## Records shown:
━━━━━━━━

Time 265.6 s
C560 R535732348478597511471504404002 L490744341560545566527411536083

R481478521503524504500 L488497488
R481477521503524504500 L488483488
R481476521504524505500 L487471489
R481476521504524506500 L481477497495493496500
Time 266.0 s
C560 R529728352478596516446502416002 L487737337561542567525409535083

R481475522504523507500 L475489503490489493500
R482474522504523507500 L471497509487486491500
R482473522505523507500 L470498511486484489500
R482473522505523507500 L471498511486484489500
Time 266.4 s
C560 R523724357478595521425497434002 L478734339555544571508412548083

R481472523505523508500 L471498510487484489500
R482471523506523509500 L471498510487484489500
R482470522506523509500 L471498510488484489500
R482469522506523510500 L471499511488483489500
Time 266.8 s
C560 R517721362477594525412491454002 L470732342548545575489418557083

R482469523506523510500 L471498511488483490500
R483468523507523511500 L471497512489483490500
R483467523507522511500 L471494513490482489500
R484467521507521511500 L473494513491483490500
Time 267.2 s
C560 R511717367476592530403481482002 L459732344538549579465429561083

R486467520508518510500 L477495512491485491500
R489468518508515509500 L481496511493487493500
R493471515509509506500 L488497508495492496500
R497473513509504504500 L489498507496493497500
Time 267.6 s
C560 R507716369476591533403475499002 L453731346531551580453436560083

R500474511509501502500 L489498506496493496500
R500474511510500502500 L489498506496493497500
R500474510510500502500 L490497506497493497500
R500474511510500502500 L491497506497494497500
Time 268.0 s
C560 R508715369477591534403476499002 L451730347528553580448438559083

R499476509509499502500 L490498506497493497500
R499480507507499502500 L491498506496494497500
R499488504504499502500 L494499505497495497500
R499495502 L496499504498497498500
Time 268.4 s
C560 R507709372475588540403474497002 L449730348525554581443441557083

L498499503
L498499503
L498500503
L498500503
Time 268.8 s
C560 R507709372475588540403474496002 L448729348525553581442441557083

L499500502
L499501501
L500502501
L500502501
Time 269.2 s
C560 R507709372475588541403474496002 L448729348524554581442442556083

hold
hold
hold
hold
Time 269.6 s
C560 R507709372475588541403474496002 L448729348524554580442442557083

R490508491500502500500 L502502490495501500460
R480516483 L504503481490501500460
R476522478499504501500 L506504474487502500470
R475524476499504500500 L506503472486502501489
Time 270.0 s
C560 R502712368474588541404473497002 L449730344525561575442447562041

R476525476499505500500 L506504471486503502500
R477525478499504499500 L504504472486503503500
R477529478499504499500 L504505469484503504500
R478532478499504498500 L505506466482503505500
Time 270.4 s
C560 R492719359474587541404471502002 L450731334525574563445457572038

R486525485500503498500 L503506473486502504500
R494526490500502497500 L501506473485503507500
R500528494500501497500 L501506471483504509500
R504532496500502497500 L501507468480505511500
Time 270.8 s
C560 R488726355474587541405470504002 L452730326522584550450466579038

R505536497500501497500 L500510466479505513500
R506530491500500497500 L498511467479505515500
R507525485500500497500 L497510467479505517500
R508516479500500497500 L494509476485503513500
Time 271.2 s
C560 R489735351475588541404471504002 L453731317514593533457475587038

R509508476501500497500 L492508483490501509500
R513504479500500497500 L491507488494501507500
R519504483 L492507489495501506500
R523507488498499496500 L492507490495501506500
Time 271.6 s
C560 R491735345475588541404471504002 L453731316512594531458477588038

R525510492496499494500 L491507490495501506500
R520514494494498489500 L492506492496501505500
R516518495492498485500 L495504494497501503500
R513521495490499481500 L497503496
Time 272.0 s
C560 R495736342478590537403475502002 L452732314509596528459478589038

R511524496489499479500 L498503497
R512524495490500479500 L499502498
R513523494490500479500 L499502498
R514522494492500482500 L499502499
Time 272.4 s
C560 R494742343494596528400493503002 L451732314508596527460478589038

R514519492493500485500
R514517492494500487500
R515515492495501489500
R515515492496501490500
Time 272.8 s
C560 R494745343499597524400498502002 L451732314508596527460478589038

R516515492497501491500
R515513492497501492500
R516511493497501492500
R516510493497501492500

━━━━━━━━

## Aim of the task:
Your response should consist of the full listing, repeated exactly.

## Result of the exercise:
Time 265.6 s
C560 R535732348478597511471504404002 L490744341560545566527411536083

R481478521503524504500 L488497488
R481477521503524504500 L488483488
R481476521504524505500 L487471489
R481476521504524506500 L481477497495493496500
Time 266.0 s
C560 R529728352478596516446502416002 L487737337561542567525409535083

R481475522504523507500 L475489503490489493500
R482474522504523507500 L471497509487486491500
R482473522505523507500 L470498511486484489500
R482473522505523507500 L471498511486484489500
Time 266.4 s
C560 R523724357478595521425497434002 L478734339555544571508412548083

R481472523505523508500 L471498510487484489500
R482471523506523509500 L471498510487484489500
R482470522506523509500 L471498510488484489500
R482469522506523510500 L471499511488483489500
Time 266.8 s
C560 R517721362477594525412491454002 L470732342548545575489418557083

R482469523506523510500 L471498511488483490500
R483468523507523511500 L471497512489483490500
R483467523507522511500 L471494513490482489500
R484467521507521511500 L473494513491483490500
Time 267.2 s
C560 R511717367476592530403481482002 L459732344538549579465429561083

R486467520508518510500 L477495512491485491500
R489468518508515509500 L481496511493487493500
R493471515509509506500 L488497508495492496500
R497473513509504504500 L489498507496493497500
Time 267.6 s
C560 R507716369476591533403475499002 L453731346531551580453436560083

R500474511509501502500 L489498506496493496500
R500474511510500502500 L489498506496493497500
R500474510510500502500 L490497506497493497500
R500474511510500502500 L491497506497494497500
Time 268.0 s
C560 R508715369477591534403476499002 L451730347528553580448438559083

R499476509509499502500 L490498506497493497500
R499480507507499502500 L491498506496494497500
R499488504504499502500 L494499505497495497500
R499495502 L496499504498497498500
Time 268.4 s
C560 R507709372475588540403474497002 L449730348525554581443441557083

L498499503
L498499503
L498500503
L498500503
Time 268.8 s
C560 R507709372475588540403474496002 L448729348525553581442441557083

L499500502
L499501501
L500502501
L500502501
Time 269.2 s
C560 R507709372475588541403474496002 L448729348524554581442442556083

hold
hold
hold
hold
Time 269.6 s
C560 R507709372475588541403474496002 L448729348524554580442442557083

R490508491500502500500 L502502490495501500460
R480516483 L504503481490501500460
R476522478499504501500 L506504474487502500470
R475524476499504500500 L506503472486502501489
Time 270.0 s
C560 R502712368474588541404473497002 L449730344525561575442447562041

R476525476499505500500 L506504471486503502500
R477525478499504499500 L504504472486503503500
R477529478499504499500 L504505469484503504500
R478532478499504498500 L505506466482503505500
Time 270.4 s
C560 R492719359474587541404471502002 L450731334525574563445457572038

R486525485500503498500 L503506473486502504500
R494526490500502497500 L501506473485503507500
R500528494500501497500 L501506471483504509500
R504532496500502497500 L501507468480505511500
Time 270.8 s
C560 R488726355474587541405470504002 L452730326522584550450466579038

R505536497500501497500 L500510466479505513500
R506530491500500497500 L498511467479505515500
R507525485500500497500 L497510467479505517500
R508516479500500497500 L494509476485503513500
Time 271.2 s
C560 R489735351475588541404471504002 L453731317514593533457475587038

R509508476501500497500 L492508483490501509500
R513504479500500497500 L491507488494501507500
R519504483 L492507489495501506500
R523507488498499496500 L492507490495501506500
Time 271.6 s
C560 R491735345475588541404471504002 L453731316512594531458477588038

R525510492496499494500 L491507490495501506500
R520514494494498489500 L492506492496501505500
R516518495492498485500 L495504494497501503500
R513521495490499481500 L497503496
Time 272.0 s
C560 R495736342478590537403475502002 L452732314509596528459478589038

R511524496489499479500 L498503497
R512524495490500479500 L499502498
R513523494490500479500 L499502498
R514522494492500482500 L499502499
Time 272.4 s
C560 R494742343494596528400493503002 L451732314508596527460478589038

R514519492493500485500
R514517492494500487500
R515515492495501489500
R515515492496501490500
Time 272.8 s
C560 R494745343499597524400498502002 L451732314508596527460478589038

R516515492497501491500
R515513492497501492500
R516511493497501492500
R516510493497501492500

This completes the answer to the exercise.